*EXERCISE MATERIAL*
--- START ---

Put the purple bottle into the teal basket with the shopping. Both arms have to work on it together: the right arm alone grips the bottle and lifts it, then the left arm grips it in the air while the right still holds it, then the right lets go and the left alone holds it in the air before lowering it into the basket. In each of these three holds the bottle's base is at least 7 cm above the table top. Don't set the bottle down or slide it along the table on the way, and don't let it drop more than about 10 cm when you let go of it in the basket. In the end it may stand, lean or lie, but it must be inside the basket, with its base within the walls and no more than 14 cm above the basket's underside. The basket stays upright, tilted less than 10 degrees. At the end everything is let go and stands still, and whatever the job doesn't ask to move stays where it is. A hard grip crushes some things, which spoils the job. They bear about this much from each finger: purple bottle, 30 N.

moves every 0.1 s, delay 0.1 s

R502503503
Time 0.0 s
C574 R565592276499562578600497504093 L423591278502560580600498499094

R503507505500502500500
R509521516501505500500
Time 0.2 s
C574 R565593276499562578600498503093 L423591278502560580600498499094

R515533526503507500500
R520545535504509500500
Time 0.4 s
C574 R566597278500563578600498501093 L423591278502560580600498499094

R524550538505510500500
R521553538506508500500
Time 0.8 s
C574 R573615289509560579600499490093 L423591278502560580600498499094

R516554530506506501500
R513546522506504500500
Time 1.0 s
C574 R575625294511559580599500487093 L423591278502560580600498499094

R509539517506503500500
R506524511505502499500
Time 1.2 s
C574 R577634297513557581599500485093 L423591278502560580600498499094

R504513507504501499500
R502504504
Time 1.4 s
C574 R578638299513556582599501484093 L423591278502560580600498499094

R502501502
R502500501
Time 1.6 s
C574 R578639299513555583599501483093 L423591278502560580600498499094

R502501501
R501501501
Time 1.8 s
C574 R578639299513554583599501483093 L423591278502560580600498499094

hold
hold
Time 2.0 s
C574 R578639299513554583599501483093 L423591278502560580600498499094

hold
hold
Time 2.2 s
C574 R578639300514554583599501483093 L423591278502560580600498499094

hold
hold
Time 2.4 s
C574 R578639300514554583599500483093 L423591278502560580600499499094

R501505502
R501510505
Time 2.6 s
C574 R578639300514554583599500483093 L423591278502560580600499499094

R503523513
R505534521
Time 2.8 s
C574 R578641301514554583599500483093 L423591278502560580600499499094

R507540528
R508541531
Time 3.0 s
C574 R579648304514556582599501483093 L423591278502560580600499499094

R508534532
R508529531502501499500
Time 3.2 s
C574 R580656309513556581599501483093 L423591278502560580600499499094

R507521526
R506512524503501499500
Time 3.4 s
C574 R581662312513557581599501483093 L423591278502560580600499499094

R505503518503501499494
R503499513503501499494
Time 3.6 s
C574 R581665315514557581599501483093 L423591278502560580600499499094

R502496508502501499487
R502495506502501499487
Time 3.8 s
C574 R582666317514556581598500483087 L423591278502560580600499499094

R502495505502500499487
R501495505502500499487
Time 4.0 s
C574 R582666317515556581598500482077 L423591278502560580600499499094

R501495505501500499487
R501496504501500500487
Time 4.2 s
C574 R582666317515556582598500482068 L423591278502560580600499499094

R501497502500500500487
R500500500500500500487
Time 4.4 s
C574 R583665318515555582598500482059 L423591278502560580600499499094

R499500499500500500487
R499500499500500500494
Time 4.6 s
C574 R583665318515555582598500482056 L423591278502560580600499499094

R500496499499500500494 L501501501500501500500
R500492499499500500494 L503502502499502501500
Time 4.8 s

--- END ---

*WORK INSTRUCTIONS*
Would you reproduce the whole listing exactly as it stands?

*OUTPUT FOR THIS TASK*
Put the purple bottle into the teal basket with the shopping. Both arms have to work on it together: the right arm alone grips the bottle and lifts it, then the left arm grips it in the air while the right still holds it, then the right lets go and the left alone holds it in the air before lowering it into the basket. In each of these three holds the bottle's base is at least 7 cm above the table top. Don't set the bottle down or slide it along the table on the way, and don't let it drop more than about 10 cm when you let go of it in the basket. In the end it may stand, lean or lie, but it must be inside the basket, with its base within the walls and no more than 14 cm above the basket's underside. The basket stays upright, tilted less than 10 degrees. At the end everything is let go and stands still, and whatever the job doesn't ask to move stays where it is. A hard grip crushes some things, which spoils the job. They bear about this much from each finger: purple bottle, 30 N.

moves every 0.1 s, delay 0.1 s

R502503503
Time 0.0 s
C574 R565592276499562578600497504093 L423591278502560580600498499094

R503507505500502500500
R509521516501505500500
Time 0.2 s
C574 R565593276499562578600498503093 L423591278502560580600498499094

R515533526503507500500
R520545535504509500500
Time 0.4 s
C574 R566597278500563578600498501093 L423591278502560580600498499094

R524550538505510500500
R521553538506508500500
Time 0.8 s
C574 R573615289509560579600499490093 L423591278502560580600498499094

R516554530506506501500
R513546522506504500500
Time 1.0 s
C574 R575625294511559580599500487093 L423591278502560580600498499094

R509539517506503500500
R506524511505502499500
Time 1.2 s
C574 R577634297513557581599500485093 L423591278502560580600498499094

R504513507504501499500
R502504504
Time 1.4 s
C574 R578638299513556582599501484093 L423591278502560580600498499094

R502501502
R502500501
Time 1.6 s
C574 R578639299513555583599501483093 L423591278502560580600498499094

R502501501
R501501501
Time 1.8 s
C574 R578639299513554583599501483093 L423591278502560580600498499094

hold
hold
Time 2.0 s
C574 R578639299513554583599501483093 L423591278502560580600498499094

hold
hold
Time 2.2 s
C574 R578639300514554583599501483093 L423591278502560580600498499094

hold
hold
Time 2.4 s
C574 R578639300514554583599500483093 L423591278502560580600499499094

R501505502
R501510505
Time 2.6 s
C574 R578639300514554583599500483093 L423591278502560580600499499094

R503523513
R505534521
Time 2.8 s
C574 R578641301514554583599500483093 L423591278502560580600499499094

R507540528
R508541531
Time 3.0 s
C574 R579648304514556582599501483093 L423591278502560580600499499094

R508534532
R508529531502501499500
Time 3.2 s
C574 R580656309513556581599501483093 L423591278502560580600499499094

R507521526
R506512524503501499500
Time 3.4 s
C574 R581662312513557581599501483093 L423591278502560580600499499094

R505503518503501499494
R503499513503501499494
Time 3.6 s
C574 R581665315514557581599501483093 L423591278502560580600499499094

R502496508502501499487
R502495506502501499487
Time 3.8 s
C574 R582666317514556581598500483087 L423591278502560580600499499094

R502495505502500499487
R501495505502500499487
Time 4.0 s
C574 R582666317515556581598500482077 L423591278502560580600499499094

R501495505501500499487
R501496504501500500487
Time 4.2 s
C574 R582666317515556582598500482068 L423591278502560580600499499094

R501497502500500500487
R500500500500500500487
Time 4.4 s
C574 R583665318515555582598500482059 L423591278502560580600499499094

R499500499500500500487
R499500499500500500494
Time 4.6 s
C574 R583665318515555582598500482056 L423591278502560580600499499094

R500496499499500500494 L501501501500501500500
R500492499499500500494 L503502502499502501500
Time 4.8 s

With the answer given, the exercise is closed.